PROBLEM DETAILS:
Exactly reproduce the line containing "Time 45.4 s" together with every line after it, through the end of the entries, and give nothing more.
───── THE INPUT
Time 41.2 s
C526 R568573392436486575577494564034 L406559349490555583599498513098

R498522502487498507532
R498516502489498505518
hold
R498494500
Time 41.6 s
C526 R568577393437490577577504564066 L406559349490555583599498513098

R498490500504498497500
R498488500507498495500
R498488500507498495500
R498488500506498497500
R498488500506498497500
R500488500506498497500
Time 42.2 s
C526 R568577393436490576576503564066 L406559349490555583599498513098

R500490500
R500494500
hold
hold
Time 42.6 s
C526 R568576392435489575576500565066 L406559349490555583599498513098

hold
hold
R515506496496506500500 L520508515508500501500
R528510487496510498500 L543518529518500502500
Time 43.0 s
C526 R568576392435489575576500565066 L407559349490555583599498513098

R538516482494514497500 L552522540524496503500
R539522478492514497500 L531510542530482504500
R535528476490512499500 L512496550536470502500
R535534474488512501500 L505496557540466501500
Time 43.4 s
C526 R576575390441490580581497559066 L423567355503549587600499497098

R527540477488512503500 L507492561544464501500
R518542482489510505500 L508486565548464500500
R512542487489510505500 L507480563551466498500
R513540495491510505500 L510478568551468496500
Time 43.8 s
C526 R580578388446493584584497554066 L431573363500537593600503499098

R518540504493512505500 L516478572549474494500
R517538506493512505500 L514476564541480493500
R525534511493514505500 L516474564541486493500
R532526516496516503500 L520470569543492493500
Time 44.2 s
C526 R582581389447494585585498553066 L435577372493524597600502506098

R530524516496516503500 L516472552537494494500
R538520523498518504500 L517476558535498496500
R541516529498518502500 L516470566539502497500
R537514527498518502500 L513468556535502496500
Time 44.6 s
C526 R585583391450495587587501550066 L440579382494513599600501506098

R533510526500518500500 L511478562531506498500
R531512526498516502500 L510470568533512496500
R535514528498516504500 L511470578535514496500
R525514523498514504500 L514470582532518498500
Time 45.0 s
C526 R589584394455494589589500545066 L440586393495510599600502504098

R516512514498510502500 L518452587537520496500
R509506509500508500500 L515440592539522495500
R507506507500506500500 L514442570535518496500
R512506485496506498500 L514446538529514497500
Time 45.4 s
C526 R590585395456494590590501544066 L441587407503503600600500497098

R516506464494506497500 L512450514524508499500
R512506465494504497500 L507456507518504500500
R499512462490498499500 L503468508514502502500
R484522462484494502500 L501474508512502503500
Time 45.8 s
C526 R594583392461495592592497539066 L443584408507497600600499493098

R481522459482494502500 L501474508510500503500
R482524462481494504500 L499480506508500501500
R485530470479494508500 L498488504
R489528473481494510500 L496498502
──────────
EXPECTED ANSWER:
Time 45.4 s
C526 R590585395456494590590501544066 L441587407503503600600500497098

R516506464494506497500 L512450514524508499500
R512506465494504497500 L507456507518504500500
R499512462490498499500 L503468508514502502500
R484522462484494502500 L501474508512502503500
Time 45.8 s
C526 R594583392461495592592497539066 L443584408507497600600499493098

R481522459482494502500 L501474508510500503500
R482524462481494504500 L499480506508500501500
R485530470479494508500 L498488504
R489528473481494510500 L496498502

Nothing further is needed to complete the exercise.